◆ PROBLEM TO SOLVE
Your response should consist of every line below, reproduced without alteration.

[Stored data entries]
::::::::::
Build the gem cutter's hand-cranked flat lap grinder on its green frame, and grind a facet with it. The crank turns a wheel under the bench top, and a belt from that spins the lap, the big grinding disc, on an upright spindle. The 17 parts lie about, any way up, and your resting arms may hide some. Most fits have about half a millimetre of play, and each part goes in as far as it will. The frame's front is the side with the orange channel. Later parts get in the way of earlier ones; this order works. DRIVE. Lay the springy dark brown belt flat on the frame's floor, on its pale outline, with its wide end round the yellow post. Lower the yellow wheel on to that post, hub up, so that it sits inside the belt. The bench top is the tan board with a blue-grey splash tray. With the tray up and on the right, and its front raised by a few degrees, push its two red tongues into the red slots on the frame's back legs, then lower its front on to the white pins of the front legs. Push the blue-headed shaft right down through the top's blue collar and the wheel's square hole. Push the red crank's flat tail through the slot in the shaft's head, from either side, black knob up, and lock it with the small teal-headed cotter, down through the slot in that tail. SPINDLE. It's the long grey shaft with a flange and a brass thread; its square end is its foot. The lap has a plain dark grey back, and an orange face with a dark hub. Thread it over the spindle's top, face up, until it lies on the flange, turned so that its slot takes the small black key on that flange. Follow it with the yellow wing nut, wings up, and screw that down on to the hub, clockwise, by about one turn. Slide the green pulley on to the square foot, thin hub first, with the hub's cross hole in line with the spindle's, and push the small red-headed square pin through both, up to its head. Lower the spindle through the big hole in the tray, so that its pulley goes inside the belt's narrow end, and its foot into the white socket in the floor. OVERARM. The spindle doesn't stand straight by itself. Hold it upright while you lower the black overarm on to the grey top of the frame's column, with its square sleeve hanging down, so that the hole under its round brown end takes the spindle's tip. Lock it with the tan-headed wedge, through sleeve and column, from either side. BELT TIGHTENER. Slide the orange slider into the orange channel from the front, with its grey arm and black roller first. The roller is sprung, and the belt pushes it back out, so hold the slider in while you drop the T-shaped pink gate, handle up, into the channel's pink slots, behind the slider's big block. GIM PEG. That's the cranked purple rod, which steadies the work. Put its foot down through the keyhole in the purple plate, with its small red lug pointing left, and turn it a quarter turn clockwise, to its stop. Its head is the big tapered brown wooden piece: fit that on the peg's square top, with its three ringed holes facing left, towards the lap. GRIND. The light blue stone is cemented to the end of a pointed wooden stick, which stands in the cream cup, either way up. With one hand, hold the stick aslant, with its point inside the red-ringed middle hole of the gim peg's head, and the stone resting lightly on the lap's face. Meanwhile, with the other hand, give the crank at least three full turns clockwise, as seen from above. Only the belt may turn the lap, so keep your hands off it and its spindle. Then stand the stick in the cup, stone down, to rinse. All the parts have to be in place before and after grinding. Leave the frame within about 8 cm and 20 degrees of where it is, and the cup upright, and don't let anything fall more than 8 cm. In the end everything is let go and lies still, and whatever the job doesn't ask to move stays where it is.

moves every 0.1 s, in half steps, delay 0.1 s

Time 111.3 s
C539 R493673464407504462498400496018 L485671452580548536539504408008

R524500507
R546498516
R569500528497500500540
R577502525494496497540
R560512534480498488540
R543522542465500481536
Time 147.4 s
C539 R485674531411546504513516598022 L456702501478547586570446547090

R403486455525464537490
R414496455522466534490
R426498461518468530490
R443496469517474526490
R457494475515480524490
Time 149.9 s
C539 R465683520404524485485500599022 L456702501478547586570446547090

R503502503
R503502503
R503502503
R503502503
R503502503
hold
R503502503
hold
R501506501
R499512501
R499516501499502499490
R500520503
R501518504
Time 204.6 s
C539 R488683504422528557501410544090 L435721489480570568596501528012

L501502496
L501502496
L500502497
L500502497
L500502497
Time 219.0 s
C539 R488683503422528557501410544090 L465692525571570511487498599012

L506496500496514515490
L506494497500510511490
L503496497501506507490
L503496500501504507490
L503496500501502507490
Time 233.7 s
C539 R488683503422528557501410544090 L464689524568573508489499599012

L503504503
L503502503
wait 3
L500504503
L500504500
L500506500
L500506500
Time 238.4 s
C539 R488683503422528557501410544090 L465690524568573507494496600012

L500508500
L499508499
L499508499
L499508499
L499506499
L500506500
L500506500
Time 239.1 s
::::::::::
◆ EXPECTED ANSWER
Build the gem cutter's hand-cranked flat lap grinder on its green frame, and grind a facet with it. The crank turns a wheel under the bench top, and a belt from that spins the lap, the big grinding disc, on an upright spindle. The 17 parts lie about, any way up, and your resting arms may hide some. Most fits have about half a millimetre of play, and each part goes in as far as it will. The frame's front is the side with the orange channel. Later parts get in the way of earlier ones; this order works. DRIVE. Lay the springy dark brown belt flat on the frame's floor, on its pale outline, with its wide end round the yellow post. Lower the yellow wheel on to that post, hub up, so that it sits inside the belt. The bench top is the tan board with a blue-grey splash tray. With the tray up and on the right, and its front raised by a few degrees, push its two red tongues into the red slots on the frame's back legs, then lower its front on to the white pins of the front legs. Push the blue-headed shaft right down through the top's blue collar and the wheel's square hole. Push the red crank's flat tail through the slot in the shaft's head, from either side, black knob up, and lock it with the small teal-headed cotter, down through the slot in that tail. SPINDLE. It's the long grey shaft with a flange and a brass thread; its square end is its foot. The lap has a plain dark grey back, and an orange face with a dark hub. Thread it over the spindle's top, face up, until it lies on the flange, turned so that its slot takes the small black key on that flange. Follow it with the yellow wing nut, wings up, and screw that down on to the hub, clockwise, by about one turn. Slide the green pulley on to the square foot, thin hub first, with the hub's cross hole in line with the spindle's, and push the small red-headed square pin through both, up to its head. Lower the spindle through the big hole in the tray, so that its pulley goes inside the belt's narrow end, and its foot into the white socket in the floor. OVERARM. The spindle doesn't stand straight by itself. Hold it upright while you lower the black overarm on to the grey top of the frame's column, with its square sleeve hanging down, so that the hole under its round brown end takes the spindle's tip. Lock it with the tan-headed wedge, through sleeve and column, from either side. BELT TIGHTENER. Slide the orange slider into the orange channel from the front, with its grey arm and black roller first. The roller is sprung, and the belt pushes it back out, so hold the slider in while you drop the T-shaped pink gate, handle up, into the channel's pink slots, behind the slider's big block. GIM PEG. That's the cranked purple rod, which steadies the work. Put its foot down through the keyhole in the purple plate, with its small red lug pointing left, and turn it a quarter turn clockwise, to its stop. Its head is the big tapered brown wooden piece: fit that on the peg's square top, with its three ringed holes facing left, towards the lap. GRIND. The light blue stone is cemented to the end of a pointed wooden stick, which stands in the cream cup, either way up. With one hand, hold the stick aslant, with its point inside the red-ringed middle hole of the gim peg's head, and the stone resting lightly on the lap's face. Meanwhile, with the other hand, give the crank at least three full turns clockwise, as seen from above. Only the belt may turn the lap, so keep your hands off it and its spindle. Then stand the stick in the cup, stone down, to rinse. All the parts have to be in place before and after grinding. Leave the frame within about 8 cm and 20 degrees of where it is, and the cup upright, and don't let anything fall more than 8 cm. In the end everything is let go and lies still, and whatever the job doesn't ask to move stays where it is.

moves every 0.1 s, in half steps, delay 0.1 s

Time 111.3 s
C539 R493673464407504462498400496018 L485671452580548536539504408008

R524500507
R546498516
R569500528497500500540
R577502525494496497540
R560512534480498488540
R543522542465500481536
Time 147.4 s
C539 R485674531411546504513516598022 L456702501478547586570446547090

R403486455525464537490
R414496455522466534490
R426498461518468530490
R443496469517474526490
R457494475515480524490
Time 149.9 s
C539 R465683520404524485485500599022 L456702501478547586570446547090

R503502503
R503502503
R503502503
R503502503
R503502503
hold
R503502503
hold
R501506501
R499512501
R499516501499502499490
R500520503
R501518504
Time 204.6 s
C539 R488683504422528557501410544090 L435721489480570568596501528012

L501502496
L501502496
L500502497
L500502497
L500502497
Time 219.0 s
C539 R488683503422528557501410544090 L465692525571570511487498599012

L506496500496514515490
L506494497500510511490
L503496497501506507490
L503496500501504507490
L503496500501502507490
Time 233.7 s
C539 R488683503422528557501410544090 L464689524568573508489499599012

L503504503
L503502503
wait 3
L500504503
L500504500
L500506500
L500506500
Time 238.4 s
C539 R488683503422528557501410544090 L465690524568573507494496600012

L500508500
L499508499
L499508499
L499508499
L499506499
L500506500
L500506500
Time 239.1 s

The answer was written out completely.